Slides available here. Video link TBA.

Intro

Harware rarely fails. If it does, this is easily solved by duplicating the hardware.

Software fails easily and often.

Fault-tolerance cannot be achieved with a single computer. We need to use several computers, which means we need to deal with the following challenges:

Concurrency
Parallel Programming
Distributed Programming
Physics
Engineering
Message passing is inevitable (this is the basis of OOP)

Programming languages should make this easily doable.

You never know how things “are” in a system, you only know how things “were” the last time you checked

How individual computers work is a small problem. How computers are connected and the protocols used between them is the significant problem.

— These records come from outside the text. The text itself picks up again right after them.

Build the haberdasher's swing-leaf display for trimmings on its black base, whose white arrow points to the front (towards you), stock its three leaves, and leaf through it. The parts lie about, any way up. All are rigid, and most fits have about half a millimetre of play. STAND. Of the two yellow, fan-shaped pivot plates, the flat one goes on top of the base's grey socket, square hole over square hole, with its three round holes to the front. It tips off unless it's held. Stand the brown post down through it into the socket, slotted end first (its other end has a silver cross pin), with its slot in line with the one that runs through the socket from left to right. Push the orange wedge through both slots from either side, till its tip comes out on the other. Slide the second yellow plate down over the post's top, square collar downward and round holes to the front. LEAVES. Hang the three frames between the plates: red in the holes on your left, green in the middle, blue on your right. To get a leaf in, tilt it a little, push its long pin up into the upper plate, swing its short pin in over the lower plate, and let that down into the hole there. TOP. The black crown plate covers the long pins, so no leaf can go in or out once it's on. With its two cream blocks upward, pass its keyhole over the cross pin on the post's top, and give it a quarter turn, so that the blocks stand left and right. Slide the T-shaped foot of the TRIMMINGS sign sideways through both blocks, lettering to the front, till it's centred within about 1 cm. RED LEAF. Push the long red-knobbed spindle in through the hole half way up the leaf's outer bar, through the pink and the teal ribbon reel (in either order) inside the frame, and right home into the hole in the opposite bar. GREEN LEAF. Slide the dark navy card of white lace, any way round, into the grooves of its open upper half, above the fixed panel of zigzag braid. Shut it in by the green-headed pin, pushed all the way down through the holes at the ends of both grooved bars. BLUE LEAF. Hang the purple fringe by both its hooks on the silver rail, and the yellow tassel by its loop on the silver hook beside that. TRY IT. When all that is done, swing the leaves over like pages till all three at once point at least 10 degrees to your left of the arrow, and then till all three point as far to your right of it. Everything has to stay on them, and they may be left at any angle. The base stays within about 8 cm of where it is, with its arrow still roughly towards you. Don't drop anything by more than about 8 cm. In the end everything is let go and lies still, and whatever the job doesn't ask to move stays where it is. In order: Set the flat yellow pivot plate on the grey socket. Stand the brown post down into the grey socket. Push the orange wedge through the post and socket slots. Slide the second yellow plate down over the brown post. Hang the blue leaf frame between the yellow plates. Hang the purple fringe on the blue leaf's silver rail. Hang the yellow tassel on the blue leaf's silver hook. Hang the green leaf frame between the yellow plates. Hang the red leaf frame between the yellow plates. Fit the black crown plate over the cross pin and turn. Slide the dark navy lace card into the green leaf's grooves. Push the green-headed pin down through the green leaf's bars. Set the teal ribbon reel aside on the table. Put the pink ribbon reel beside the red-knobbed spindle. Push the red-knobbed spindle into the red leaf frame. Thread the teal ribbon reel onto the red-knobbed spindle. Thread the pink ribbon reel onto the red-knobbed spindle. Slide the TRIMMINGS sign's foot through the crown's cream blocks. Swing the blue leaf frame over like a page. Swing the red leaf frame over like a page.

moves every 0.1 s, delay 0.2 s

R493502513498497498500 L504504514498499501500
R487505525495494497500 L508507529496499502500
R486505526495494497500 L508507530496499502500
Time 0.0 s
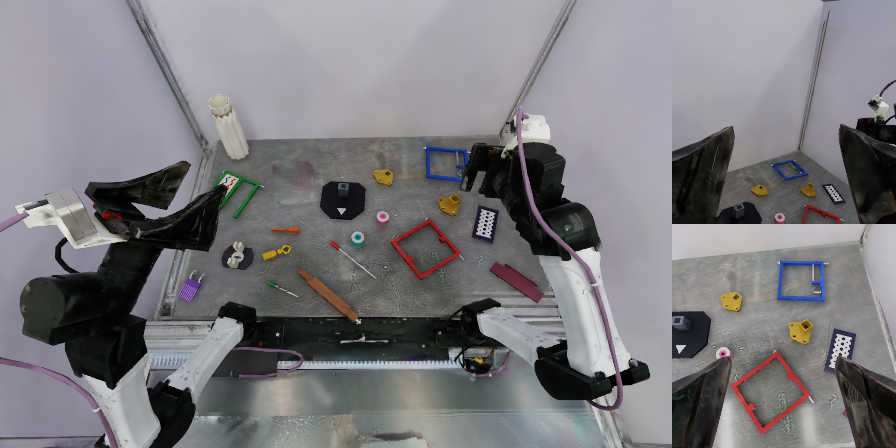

We want the same way to program large and small scale systems

Erlang

Influenced Prolog and by ideas from CSP (see the CSP book).
Unifies ideas on concurrent and functional programing
Uses asynchronous messaging
Is designed for programming fault-tolerant systems

Building fault-tolerant software boils down to detecting errors and doing something when errors are detected

Types of errors

@ Compilation
@ Runtime
Errors that can be inferred (ie “this should be this way => something has gone wrong”)
Reproducible errors
Non-reproduceable errs

Philosphy

Find how to prove that software is correct @ compile time
Assume that the software is incorrect

Proving that things are Correct

Proving self-consistency of small programs is relatively easy but it will not help. For example, we can look at situations where the test cases are incorrect => the program is incorrect.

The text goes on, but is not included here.